Marc Mamin <M.Mamin@intershop.de> writes:
> I'd like to count the number linebreaks within a string,
> but I get a memory allocation error when using regexp_matches or regexp_split_to_table.
Anything involving a regexp is going to have a maximum input string length
of about 256MB, as a result of conversion to pg_wchar format.
regexp_split_to_table(), for instance, does this:
/* convert string to pg_wchar form for matching */
orig_len = VARSIZE_ANY_EXHDR(orig_str);
wide_str = (pg_wchar *) palloc(sizeof(pg_wchar) * (orig_len + 1));
wide_len = pg_mb2wchar_with_len(VARDATA_ANY(orig_str), wide_str, orig_len);
palloc() would complain for requests beyond 1GB, and sizeof(pg_wchar) is
4, so 256MB is the longest orig_str this can handle. (This coding is on
the hairy edge of being a security bug on 32-bit machines, too, but AFAICS
it is okay because there's a factor of 4 daylight between the max possible
input length of 1GB and overflowing uint32.)

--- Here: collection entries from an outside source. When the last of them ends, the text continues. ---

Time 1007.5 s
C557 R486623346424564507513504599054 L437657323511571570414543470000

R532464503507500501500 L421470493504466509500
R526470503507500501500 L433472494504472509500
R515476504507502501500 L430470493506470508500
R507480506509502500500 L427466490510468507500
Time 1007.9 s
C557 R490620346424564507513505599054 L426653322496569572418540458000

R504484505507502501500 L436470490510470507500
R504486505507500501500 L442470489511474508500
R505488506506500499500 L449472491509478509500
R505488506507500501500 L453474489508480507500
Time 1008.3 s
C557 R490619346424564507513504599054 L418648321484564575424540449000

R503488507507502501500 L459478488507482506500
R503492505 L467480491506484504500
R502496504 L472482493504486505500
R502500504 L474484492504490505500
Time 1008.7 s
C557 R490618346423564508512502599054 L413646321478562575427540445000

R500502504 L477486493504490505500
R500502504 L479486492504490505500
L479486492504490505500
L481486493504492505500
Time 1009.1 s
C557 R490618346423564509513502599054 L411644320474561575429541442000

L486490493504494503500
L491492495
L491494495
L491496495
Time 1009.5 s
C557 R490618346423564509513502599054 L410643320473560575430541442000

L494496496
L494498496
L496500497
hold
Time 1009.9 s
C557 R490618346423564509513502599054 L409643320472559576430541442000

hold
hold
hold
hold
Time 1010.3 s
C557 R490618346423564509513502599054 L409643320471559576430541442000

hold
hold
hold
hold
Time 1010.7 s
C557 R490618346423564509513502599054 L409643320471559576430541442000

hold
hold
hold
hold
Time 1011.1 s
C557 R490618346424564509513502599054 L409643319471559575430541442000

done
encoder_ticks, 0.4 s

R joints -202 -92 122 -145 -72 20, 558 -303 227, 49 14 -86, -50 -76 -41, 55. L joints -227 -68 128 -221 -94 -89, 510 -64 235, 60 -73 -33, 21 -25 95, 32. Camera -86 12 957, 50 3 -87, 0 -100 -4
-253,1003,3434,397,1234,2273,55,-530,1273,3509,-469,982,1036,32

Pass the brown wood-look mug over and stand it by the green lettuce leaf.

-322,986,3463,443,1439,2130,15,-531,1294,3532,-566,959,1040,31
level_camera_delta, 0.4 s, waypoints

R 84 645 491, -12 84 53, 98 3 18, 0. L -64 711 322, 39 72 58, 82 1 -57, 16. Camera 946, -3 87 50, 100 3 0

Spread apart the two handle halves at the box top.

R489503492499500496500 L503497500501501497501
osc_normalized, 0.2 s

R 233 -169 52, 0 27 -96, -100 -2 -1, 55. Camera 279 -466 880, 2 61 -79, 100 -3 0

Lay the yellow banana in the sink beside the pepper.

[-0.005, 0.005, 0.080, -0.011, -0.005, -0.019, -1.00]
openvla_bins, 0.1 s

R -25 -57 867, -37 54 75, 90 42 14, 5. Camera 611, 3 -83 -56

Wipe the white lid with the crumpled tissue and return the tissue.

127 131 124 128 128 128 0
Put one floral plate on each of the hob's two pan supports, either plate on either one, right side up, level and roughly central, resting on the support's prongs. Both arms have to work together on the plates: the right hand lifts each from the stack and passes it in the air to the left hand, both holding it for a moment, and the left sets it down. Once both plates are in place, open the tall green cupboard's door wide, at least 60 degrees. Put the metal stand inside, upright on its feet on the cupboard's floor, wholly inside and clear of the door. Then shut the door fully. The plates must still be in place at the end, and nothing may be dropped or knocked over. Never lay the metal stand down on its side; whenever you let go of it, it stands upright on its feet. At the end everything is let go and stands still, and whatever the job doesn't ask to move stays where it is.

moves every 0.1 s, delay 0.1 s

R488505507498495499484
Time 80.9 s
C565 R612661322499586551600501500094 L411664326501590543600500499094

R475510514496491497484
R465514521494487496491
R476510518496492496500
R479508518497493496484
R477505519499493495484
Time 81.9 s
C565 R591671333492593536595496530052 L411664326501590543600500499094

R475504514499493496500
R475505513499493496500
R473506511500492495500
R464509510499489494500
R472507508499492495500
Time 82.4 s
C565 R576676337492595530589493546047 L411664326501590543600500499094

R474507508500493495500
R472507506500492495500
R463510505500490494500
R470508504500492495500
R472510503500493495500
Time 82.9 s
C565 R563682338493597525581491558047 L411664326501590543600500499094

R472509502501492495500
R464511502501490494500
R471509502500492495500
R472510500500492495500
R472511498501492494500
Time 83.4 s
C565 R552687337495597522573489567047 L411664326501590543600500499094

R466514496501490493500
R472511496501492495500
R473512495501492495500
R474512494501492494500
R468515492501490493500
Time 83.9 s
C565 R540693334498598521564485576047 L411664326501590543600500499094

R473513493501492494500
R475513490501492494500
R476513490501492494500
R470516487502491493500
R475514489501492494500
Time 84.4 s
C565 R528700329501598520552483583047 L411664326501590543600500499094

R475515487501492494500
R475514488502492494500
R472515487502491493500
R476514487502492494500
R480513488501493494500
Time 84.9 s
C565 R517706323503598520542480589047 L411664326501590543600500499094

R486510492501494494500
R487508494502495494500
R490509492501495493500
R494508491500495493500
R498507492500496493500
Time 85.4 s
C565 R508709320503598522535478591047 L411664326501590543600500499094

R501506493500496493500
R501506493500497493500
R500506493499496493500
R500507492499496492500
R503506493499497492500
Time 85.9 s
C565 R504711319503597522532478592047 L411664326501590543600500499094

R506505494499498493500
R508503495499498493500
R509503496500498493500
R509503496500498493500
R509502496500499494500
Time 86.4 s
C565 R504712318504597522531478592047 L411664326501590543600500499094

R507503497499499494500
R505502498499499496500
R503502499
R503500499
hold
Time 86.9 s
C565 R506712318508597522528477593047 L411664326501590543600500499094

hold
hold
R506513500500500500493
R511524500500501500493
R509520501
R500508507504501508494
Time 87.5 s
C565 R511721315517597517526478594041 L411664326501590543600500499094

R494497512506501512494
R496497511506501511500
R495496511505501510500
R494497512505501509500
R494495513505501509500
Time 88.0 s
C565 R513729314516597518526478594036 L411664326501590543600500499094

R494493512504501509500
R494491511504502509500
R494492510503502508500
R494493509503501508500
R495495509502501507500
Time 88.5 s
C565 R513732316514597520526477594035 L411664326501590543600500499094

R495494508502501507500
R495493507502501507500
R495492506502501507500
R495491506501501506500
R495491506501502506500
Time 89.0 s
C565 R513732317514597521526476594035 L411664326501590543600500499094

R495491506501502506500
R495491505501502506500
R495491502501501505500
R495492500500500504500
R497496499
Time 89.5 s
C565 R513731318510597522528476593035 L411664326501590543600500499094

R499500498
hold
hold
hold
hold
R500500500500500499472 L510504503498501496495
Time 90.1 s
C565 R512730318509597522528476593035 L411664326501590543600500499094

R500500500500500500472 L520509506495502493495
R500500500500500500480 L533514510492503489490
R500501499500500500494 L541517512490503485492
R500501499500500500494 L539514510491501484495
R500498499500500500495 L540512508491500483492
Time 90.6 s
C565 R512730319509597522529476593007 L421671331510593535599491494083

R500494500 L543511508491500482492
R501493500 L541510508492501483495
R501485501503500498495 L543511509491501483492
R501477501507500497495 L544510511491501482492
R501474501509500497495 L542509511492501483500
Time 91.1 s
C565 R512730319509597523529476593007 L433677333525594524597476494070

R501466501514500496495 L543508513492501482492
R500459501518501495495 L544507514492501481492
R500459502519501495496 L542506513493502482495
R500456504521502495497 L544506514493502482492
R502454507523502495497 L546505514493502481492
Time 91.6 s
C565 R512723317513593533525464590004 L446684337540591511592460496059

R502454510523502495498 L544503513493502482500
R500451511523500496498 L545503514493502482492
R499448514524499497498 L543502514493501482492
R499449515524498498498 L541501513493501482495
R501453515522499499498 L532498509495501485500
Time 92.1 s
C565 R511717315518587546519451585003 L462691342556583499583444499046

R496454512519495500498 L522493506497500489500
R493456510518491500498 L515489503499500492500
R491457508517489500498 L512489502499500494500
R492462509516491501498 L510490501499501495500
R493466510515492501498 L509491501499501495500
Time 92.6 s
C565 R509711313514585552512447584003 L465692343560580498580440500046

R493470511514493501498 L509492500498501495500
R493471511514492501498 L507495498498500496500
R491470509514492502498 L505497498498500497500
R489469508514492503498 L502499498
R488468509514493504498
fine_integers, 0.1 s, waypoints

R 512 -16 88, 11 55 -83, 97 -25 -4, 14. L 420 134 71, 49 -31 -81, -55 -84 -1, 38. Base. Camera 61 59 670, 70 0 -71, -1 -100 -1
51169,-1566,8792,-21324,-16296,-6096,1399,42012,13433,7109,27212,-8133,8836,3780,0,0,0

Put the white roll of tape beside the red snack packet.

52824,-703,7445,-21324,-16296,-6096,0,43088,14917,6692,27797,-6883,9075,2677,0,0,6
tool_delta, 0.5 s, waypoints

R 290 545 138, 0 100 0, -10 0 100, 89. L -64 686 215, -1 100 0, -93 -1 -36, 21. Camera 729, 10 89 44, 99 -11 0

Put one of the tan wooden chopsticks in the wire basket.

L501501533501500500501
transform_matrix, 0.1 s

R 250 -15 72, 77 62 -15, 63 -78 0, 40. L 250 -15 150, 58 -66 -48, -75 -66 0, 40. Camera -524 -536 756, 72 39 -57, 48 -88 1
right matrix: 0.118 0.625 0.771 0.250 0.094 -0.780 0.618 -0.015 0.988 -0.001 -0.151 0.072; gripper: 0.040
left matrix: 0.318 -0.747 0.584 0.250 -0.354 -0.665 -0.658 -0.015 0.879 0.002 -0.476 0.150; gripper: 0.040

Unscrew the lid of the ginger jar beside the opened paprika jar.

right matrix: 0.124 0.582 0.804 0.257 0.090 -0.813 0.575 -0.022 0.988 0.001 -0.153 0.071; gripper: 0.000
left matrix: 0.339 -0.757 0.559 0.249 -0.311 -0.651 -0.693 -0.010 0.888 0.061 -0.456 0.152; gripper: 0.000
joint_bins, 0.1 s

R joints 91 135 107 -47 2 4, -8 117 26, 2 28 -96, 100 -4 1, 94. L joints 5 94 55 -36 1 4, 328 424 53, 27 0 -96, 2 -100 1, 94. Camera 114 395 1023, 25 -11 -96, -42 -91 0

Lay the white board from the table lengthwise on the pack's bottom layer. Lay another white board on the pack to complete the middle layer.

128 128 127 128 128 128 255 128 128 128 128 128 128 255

In newer branches we could consider using MemoryContextAllocHuge to escape
the 1GB limit on wide_str, but it would take some research to be sure that
everything involved is using suitable datatypes for string indices and so
forth. I'd be a bit worried about the performance implications of
throwing such large strings around, anyway.